P-Nitroterphenyl units for near-infrared two-photon uncaging of calcium ions

Abstract

Near-infrared two-photon (NIR-2P) uncaging reactions are useful for precise investigations of the roles of biologically active compounds in various phenomena. In this study, we synthesized new NIR-2P-responsive chromophores with terphenyl backbones featuring an ethylene glycol tetraacetic acid (EGTA) unit as a Ca2+-selective chelator. The photolabile Ca2+ chelators were synthesized in high yields (83 % for 1a, 45 % for 1b) from commercially available starting materials. One- and two-photon photochemical excitations of the synthesized terphenyl derivatives featuring two different electron-donating groups (dimethylamino (NMe2) and methoxyl (OMe)), which were thermally stable at least 36 h at 37 C in HEPES buffer (pH 7.4), were conducted to clarify the substituent effect on the photophysical and photochemical properties. The NMe2 group, which is a stronger electron-donating group, has led to a higher two-photon cross-section (σ2 = 75 GM at 780 nm) compared to the OMe group (σ2 = 9 GM at 720 nm) in a pH = 7.4 HEPES buffer solution, although the molar extinction coefficient (ε) of the NMe2-substituted one (ε = 10,371 at λmax =363 nm) was lower than that of the OMe-derivative (ε = 14,351 at λmax = 344 nm).

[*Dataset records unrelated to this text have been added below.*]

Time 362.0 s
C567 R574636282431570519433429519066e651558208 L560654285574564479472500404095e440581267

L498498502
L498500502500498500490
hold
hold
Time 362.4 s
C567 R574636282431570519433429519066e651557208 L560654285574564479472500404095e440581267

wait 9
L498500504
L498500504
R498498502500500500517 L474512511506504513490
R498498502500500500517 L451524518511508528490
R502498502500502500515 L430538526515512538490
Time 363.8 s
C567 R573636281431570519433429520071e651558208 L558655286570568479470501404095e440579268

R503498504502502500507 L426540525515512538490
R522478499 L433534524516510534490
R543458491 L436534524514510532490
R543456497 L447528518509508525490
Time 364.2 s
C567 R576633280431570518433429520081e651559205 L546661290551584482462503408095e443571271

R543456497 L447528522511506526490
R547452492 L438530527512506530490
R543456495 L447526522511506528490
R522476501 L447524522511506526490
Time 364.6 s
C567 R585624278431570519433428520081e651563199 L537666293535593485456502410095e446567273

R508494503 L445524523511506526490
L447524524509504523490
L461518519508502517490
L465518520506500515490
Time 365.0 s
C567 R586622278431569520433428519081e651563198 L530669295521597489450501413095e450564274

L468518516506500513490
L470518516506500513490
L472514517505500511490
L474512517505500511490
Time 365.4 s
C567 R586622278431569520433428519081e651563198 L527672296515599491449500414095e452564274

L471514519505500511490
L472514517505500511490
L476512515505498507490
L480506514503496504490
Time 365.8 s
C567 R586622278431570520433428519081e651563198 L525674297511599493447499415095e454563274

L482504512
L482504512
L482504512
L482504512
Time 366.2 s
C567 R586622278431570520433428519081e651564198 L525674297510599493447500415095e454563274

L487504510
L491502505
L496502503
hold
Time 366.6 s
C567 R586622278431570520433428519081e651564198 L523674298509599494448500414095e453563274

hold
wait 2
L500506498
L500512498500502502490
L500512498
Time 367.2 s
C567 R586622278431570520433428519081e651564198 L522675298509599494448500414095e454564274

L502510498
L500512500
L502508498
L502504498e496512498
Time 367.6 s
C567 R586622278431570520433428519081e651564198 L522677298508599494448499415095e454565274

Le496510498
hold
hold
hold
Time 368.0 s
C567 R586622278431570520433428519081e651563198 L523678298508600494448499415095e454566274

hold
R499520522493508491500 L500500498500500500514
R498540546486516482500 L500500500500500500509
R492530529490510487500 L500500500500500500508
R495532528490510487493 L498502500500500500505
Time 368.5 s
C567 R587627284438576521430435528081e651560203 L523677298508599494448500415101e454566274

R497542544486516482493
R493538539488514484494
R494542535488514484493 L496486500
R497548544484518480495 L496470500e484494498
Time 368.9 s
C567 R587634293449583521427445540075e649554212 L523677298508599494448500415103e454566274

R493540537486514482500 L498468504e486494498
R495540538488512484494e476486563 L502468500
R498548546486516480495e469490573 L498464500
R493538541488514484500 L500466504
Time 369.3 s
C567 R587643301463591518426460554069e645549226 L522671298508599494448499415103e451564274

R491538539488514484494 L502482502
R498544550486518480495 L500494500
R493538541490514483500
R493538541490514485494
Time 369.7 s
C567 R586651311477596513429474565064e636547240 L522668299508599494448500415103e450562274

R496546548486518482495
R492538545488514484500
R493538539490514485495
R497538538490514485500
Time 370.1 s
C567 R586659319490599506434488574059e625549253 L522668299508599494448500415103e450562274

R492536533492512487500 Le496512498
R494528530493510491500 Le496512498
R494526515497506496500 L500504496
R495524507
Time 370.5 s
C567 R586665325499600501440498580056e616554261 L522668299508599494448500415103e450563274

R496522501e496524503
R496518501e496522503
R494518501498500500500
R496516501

The quantum yield (Φ = 0.04) for the decomposition of the NMe2-substituted caged compound was lower than that for the OMe-substituted caged compound (Φ = 0.40). One and two-photon uncaging efficiency values of the OMe substituted compound, ε × Φ = 5740 and σ2 × Φ = 3.6, were higher than those of the NMe2-substituted compound, 415 and 3.0, respectively. Laser flash photolysis experiments clarified the decay rate constants (2.5 × 106 and 1.1 × 102 s−1) of aci-nitro intermediates formed during the uncaging process. A concentration jump of Ca2+ was confirmed in the photolysis of caged calcium compounds newly synthesized in this study, indicating the terphenyl derivatives can be also utilized in physiological experiments. The corresponding acetoxymethyl esters were also prepared for physiological studies.